FAIR-Chem / fairchem

FAIR Chemistry's library of machine learning methods for chemistry
https://opencatalystproject.org/
Other
869 stars 257 forks source link

Finetuning OC20 model with raw DFT energies or adsorption energies? #786

Closed ShaunHan closed 1 month ago

ShaunHan commented 3 months ago

Hi. I know that all OC20 models predicts the adsorption energies of a catalyst. I now have some raw DFT energies and forces, and I want to finetune the EquifomerV2 model. Should I use the raw DFT energies directly for training or should I convert them to adsorption energies first? Thanks in advance.
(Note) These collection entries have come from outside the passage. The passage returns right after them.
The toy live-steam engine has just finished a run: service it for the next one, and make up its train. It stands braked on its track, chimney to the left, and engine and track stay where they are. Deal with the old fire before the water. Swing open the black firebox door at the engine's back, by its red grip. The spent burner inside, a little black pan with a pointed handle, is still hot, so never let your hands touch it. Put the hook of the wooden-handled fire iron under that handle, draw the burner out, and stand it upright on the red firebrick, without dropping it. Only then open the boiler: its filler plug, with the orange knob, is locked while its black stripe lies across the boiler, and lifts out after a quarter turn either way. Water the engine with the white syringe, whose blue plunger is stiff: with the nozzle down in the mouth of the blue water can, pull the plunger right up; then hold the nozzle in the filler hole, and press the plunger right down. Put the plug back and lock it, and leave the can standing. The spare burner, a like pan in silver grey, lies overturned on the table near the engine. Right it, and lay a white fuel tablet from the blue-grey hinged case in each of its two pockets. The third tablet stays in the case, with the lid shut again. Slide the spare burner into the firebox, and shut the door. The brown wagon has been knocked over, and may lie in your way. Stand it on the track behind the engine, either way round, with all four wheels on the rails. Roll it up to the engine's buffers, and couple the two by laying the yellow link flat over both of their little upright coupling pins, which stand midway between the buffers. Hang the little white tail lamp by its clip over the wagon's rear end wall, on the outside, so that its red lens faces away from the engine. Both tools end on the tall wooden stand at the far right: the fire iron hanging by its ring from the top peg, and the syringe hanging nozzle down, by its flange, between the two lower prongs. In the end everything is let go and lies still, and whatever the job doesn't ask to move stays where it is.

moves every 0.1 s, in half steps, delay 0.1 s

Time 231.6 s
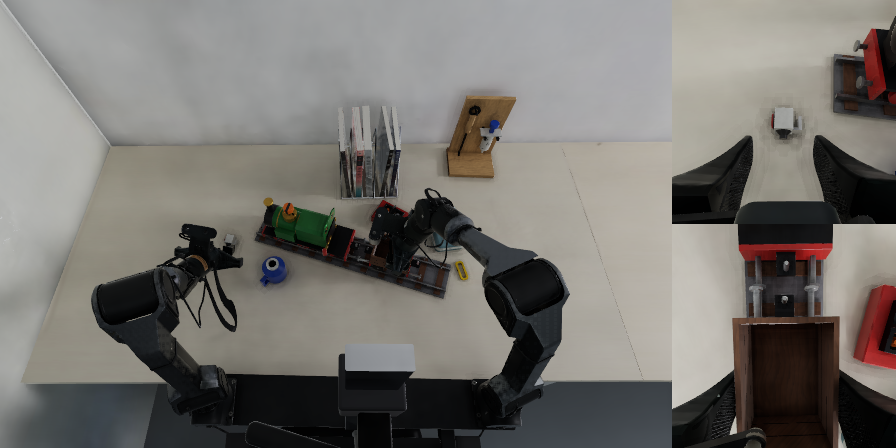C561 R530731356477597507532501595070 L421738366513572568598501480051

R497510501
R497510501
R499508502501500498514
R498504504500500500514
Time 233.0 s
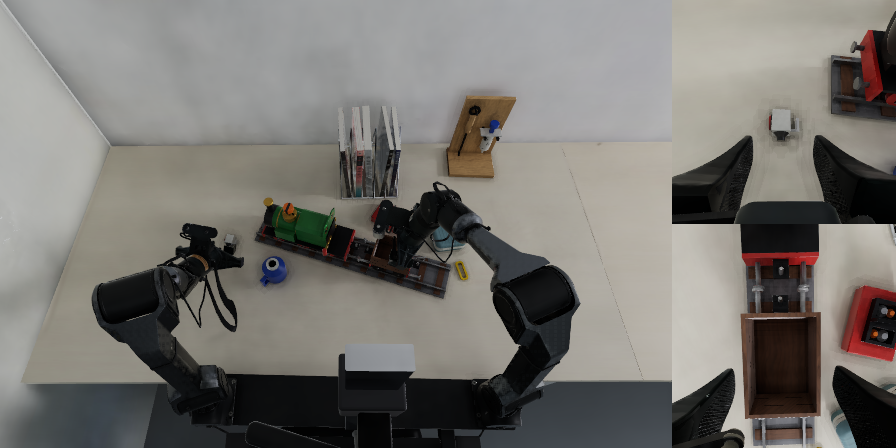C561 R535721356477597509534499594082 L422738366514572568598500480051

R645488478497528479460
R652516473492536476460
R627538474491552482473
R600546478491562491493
zulissimeta commented 2 months ago

Hi @ShaunHan - you have a couple choices, both of which I would expect to work ok:

  1. You could write a dataset with total (raw) DFT energies, and fine-tune a checkpoint trained on total energies
    • This is the most general and most useful model after, but note that you should not just check the MAE on total energies, but how well your model works for what you actually care about.
  2. You could reference your energies as adsorption energies, and fine-tune a checkpoint on adsorption energies
    • Note that if you have small numerical errors that might cancel (e.g. k-point convergence errors), this scheme usually works better as the adsorption energies are more well-defined than raw energies.
ShaunHan commented 2 months ago

Thanks @zulissimeta . My question is then how can I tell the code whether my data are raw energies or adsorption energies? Is there a keyword for this for finetuning OC20 models?

github-actions[bot] commented 1 month ago

This issue has been marked as stale because it has been open for 30 days with no activity.